Holders of Belarus obligations include some of the biggest investors in emerging markets, such as Franklin Resources Inc., Fidelity Investments parent FMR LLC and Capital Group, according to data compiled by Bloomberg, based on the investors’ most recent disclosures.
The data include holdings of passive funds, which have little choice in what they buy or sell, and don’t necessarily encompass investors that aren’t required to disclose debt transactions; holders tracked by Bloomberg own about 4% of total debt outstanding.
Belarus debt represents less than a fraction of 0.1% of Capital Group’s total assets under management, Tom Joyce, a spokesperson, said via email. In the portfolios that hold it, the positions aren’t material, he said. Fidelity and Franklin Resources didn’t reply to emailed requests for comment.
Belarus’s dependence on borrowing was evident at year-end, when its total debt load amounted to about 45% of its gross domestic product, while Russia’s was around 20%, according to Fitch Ratings data. Belarus’s foreign reserves were just $3.9 billion by the end of January, a “temporary buffer” that will likely be exhausted rapidly, Moody’s Investors Service analysts wrote in a statement. Russia’s totaled about $630 billion before the invasion.
Belarus “is economically far more vulnerable than Russia, even in a scenario where we see a resolution of the war,” said Jens Nystedt, a senior money manager at Emso Asset Management.
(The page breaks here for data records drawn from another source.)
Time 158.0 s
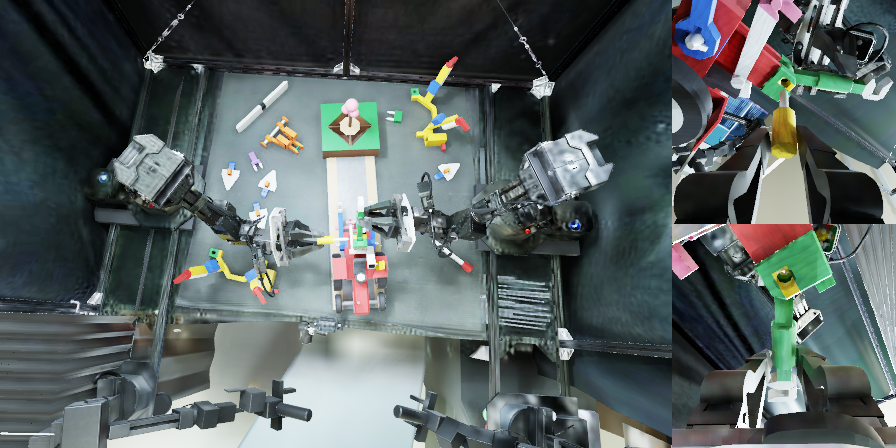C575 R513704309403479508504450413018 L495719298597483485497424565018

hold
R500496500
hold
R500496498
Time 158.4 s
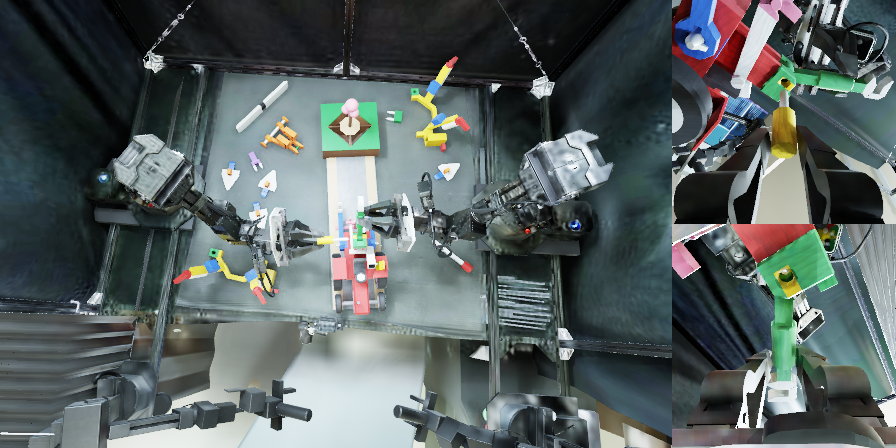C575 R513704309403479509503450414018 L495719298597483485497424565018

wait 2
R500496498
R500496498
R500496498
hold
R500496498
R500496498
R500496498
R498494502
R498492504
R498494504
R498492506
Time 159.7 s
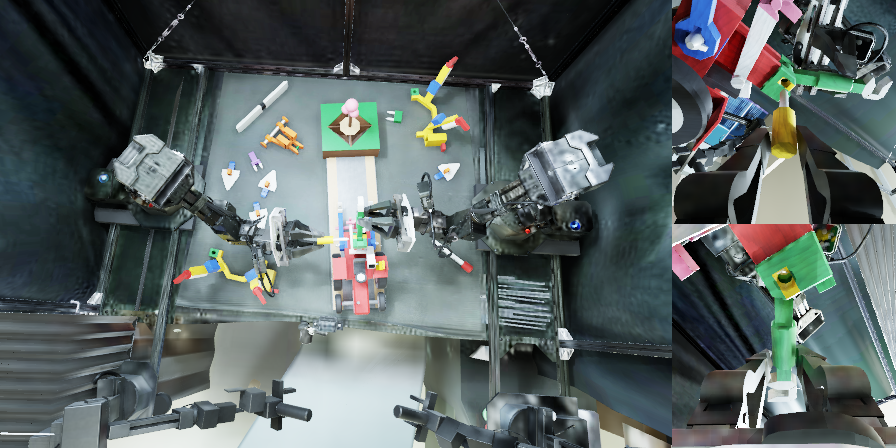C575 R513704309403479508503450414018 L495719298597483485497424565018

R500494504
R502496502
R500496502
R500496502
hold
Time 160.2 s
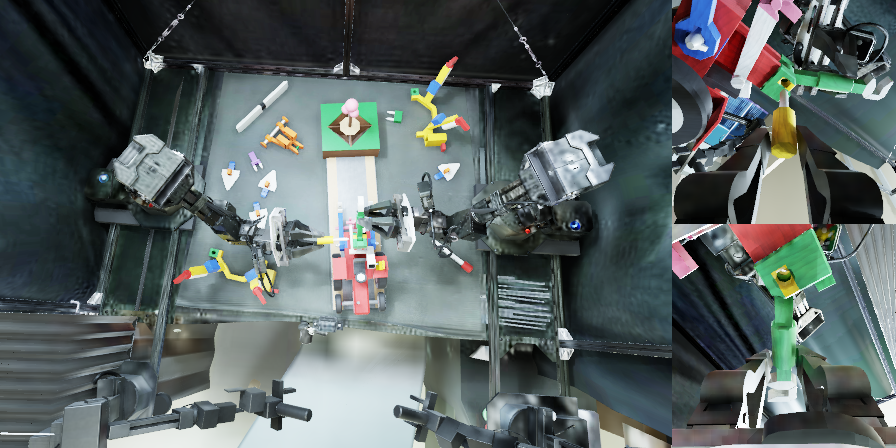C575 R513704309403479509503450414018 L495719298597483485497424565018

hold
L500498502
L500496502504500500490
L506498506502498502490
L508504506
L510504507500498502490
For the smaller country, “upside is more limited, while the downside is probably even higher if it directly joins the war.”
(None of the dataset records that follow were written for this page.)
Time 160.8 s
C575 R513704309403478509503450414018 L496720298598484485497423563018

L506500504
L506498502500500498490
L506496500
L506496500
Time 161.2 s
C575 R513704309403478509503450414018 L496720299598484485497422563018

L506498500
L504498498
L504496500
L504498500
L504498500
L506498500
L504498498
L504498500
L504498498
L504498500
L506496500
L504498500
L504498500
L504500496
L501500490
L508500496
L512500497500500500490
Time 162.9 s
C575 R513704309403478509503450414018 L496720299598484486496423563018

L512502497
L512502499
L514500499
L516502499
After breaking away from the Soviet Union, Belarus stayed aligned with Russia, unlike some of its neighbors. Lukashenko has led the country since its first presidential election as an independent republic, in 1994. He maintained control in 2020 despite protests after key challengers were detained or kept off the ballot.
This month, Lukashenko took a page from Russian President Vladimir Putin’s playbook by signing a decree to let the government repay foreign-currency debt in the local currency, also called the ruble. That step requires the consent of the Council of Ministers and can be applied when “unfriendly” countries impose restrictions on Belarus, the finance ministry said.
Failure to pay the bonds — or payment in a different currency — would put Belarus in default, said Timothy Ash, a sovereign debt analyst at BlueBay Asset Management.
Smaller countries in the developing world typically turn to the International Monetary Fund when they default, seeking loans often with the condition that they’ll enact economic policies aimed at improving their outlook. That path seems unlikely for Belarus given the U.S. stance on the war. The U.S. has the largest share of voting power in the IMF’s board of directors, which has to approve the lender’s programs before disbursement of funds.
The extra yield investors demand to hold Belarus sovereign bonds over U.S. Treasuries has skyrocketed to almost 12,000 basis points, according to JPMorgan Chase & Co. data, far above the level of 1,000 basis points for debt to be considered in distress.
S&P Global Ratings says the nation could default within a year if things don’t improve soon. A default is also “increasingly likely” in the view of Moody’s.
(Updates pricing, adds economists’ comments in seventh paragraph.)